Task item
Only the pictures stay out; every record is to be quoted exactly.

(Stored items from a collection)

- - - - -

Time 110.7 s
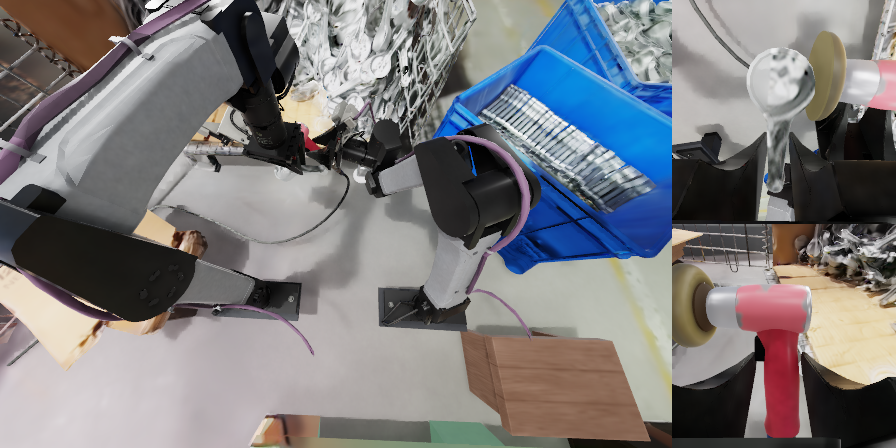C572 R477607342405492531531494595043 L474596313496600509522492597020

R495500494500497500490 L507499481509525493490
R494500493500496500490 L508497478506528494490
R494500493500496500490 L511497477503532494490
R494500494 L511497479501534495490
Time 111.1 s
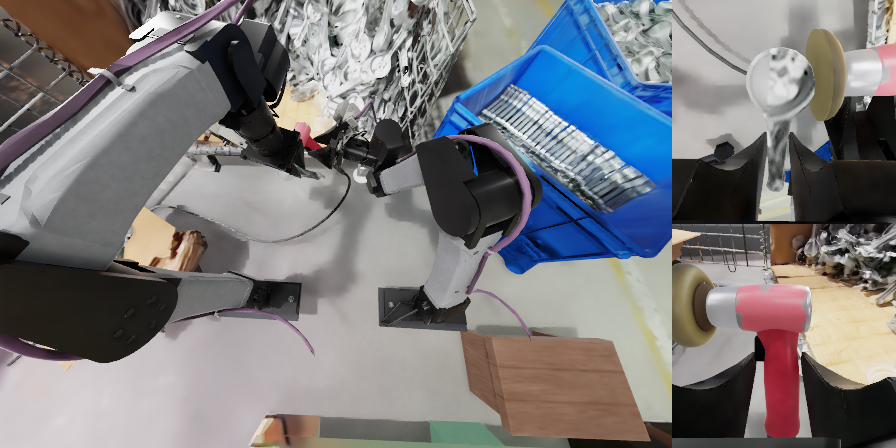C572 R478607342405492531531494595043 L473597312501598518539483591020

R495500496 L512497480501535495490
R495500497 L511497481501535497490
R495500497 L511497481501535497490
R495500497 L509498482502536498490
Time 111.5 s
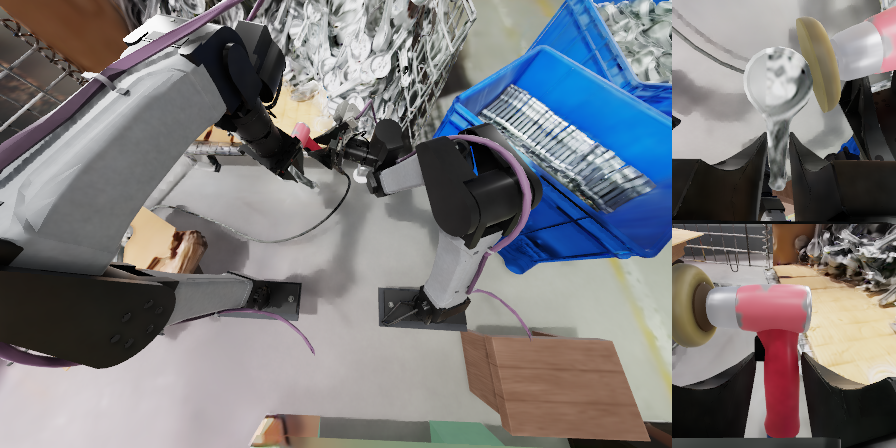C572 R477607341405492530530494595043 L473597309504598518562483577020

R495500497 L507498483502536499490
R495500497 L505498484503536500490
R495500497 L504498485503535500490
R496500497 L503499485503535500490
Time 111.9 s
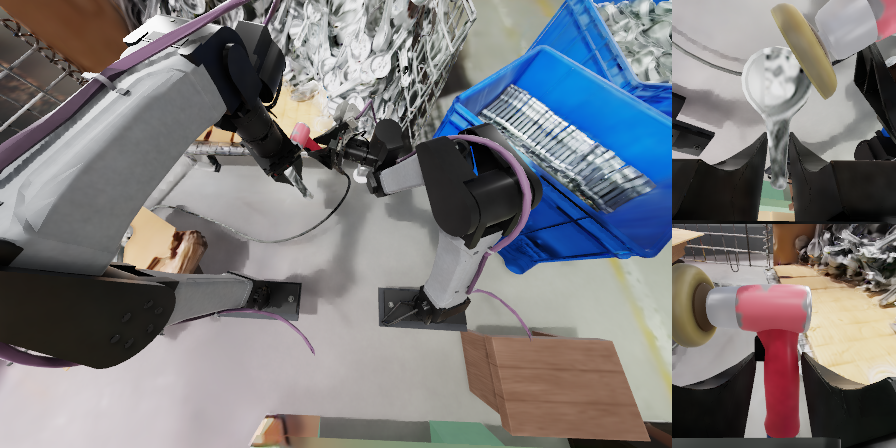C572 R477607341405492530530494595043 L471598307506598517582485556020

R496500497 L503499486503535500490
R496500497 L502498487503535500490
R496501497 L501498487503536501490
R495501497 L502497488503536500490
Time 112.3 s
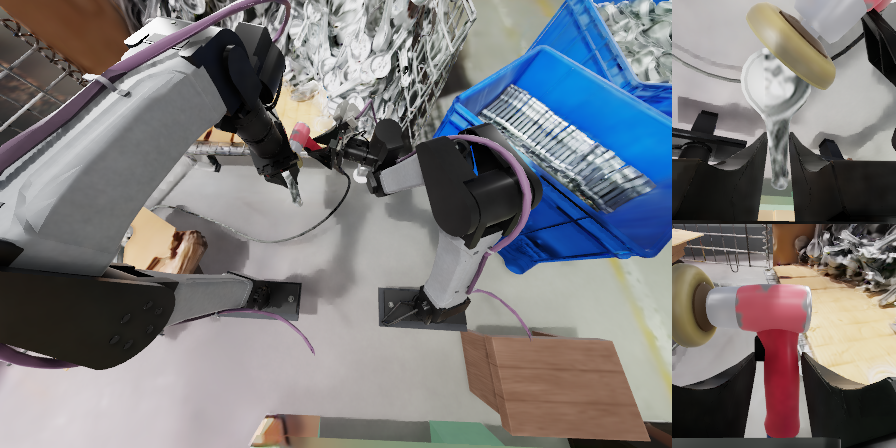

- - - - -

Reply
Time 110.7 s
C572 R477607342405492531531494595043 L474596313496600509522492597020

R495500494500497500490 L507499481509525493490
R494500493500496500490 L508497478506528494490
R494500493500496500490 L511497477503532494490
R494500494 L511497479501534495490
Time 111.1 s
C572 R478607342405492531531494595043 L473597312501598518539483591020

R495500496 L512497480501535495490
R495500497 L511497481501535497490
R495500497 L511497481501535497490
R495500497 L509498482502536498490
Time 111.5 s
C572 R477607341405492530530494595043 L473597309504598518562483577020

R495500497 L507498483502536499490
R495500497 L505498484503536500490
R495500497 L504498485503535500490
R496500497 L503499485503535500490
Time 111.9 s
C572 R477607341405492530530494595043 L471598307506598517582485556020

R496500497 L503499486503535500490
R496500497 L502498487503535500490
R496501497 L501498487503536501490
R495501497 L502497488503536500490
Time 112.3 s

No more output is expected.